Looking at some of the code I wrote for my disk driver project makes me question what it means to be obfuscated.
((int8_t (*)( int32_t, void * )) hdd->_ctrl)( DISK_CMD_REQUEST, (void *) dr );
Or is that just system programming in C? Or should that line be written differently? Questions...
Yes and no, I haven't delivered apps with a tool that was easy decompilable.
I did run something like obfuscators for old Basic and UCSD Pascal interpreters, but that was for a different reason, optimizing run time.
If I am delivering Java Swing apps to clients, I always obfuscate the class files before distribution.
You can never be too careful - I once pointed a decent Java decompiler (I used the JD Java Decompiler - http://www.djjavadecompiler.com/ ) at my class files and was rewarded with an almost perfect reproduction of the original code. That was rather unnerving, so I started obfuscating my production code ever since. I use Klassmaster myself (http://www.zelix.com/klassmaster/)
I obfuscated code of my Android applications mostly. I used ProGuard tool to obfuscate the code.
When I worked on the C# project, our team used the ArmDot. It's licensing and obfuscation system.
Modern obfuscators are used not only to make hacking process difficult. They are able to protect programs and games from cheating, check licenses/keys and even optimize code.
But I don't think it is necessary to use obfuscator in every project.
It's most commonly done when you need to provide something in source (usually due to the environment it's being built in, such as systems without shared libraries, especially if you as the seller don't have the exact system being build for), but you don't want the person you're giving it to to be able to modify or extend it significantly (or at all).

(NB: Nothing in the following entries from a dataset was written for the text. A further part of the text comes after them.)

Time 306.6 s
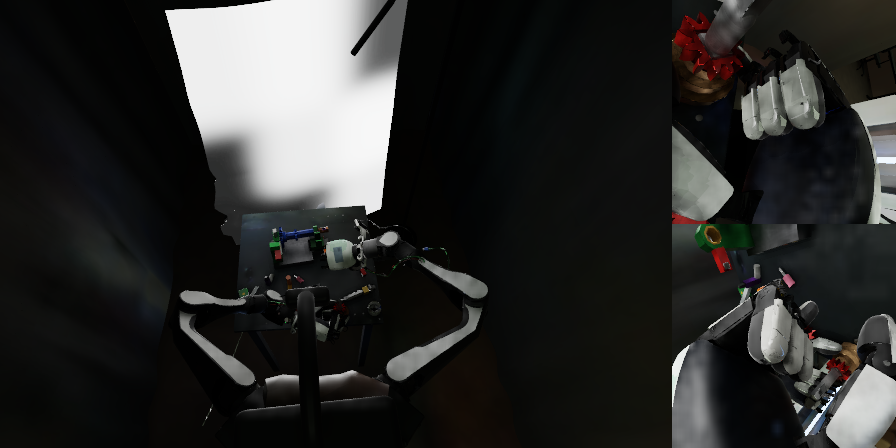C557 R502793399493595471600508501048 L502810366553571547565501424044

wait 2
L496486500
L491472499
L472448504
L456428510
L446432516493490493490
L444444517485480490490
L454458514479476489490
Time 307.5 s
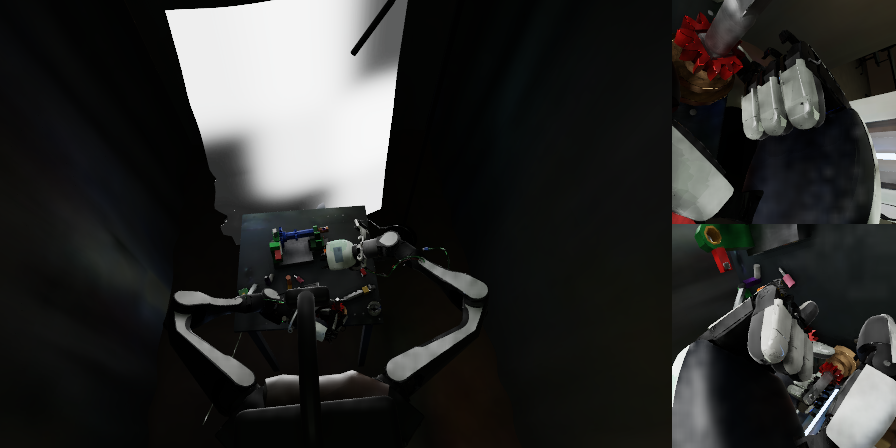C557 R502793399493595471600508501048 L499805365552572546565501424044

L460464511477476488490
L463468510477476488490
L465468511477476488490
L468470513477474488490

This used to be far more common than today. It also led to the (defunct?) Obfuscated C Contest.
A legal (though arguably not "legitimate") use might be to release "source" for an app you're linking with GPL code in obfuscated fashion. It's source, it can be modified, it's just very hard. That would be a more extreme version of releasing it without comments, or releasing with all whitespace trimmed, or (and this would be pushing the legal grounds probably) releasing assembler source generated from C (and perhaps hand-tweaked so you can say it's not just intermediate code).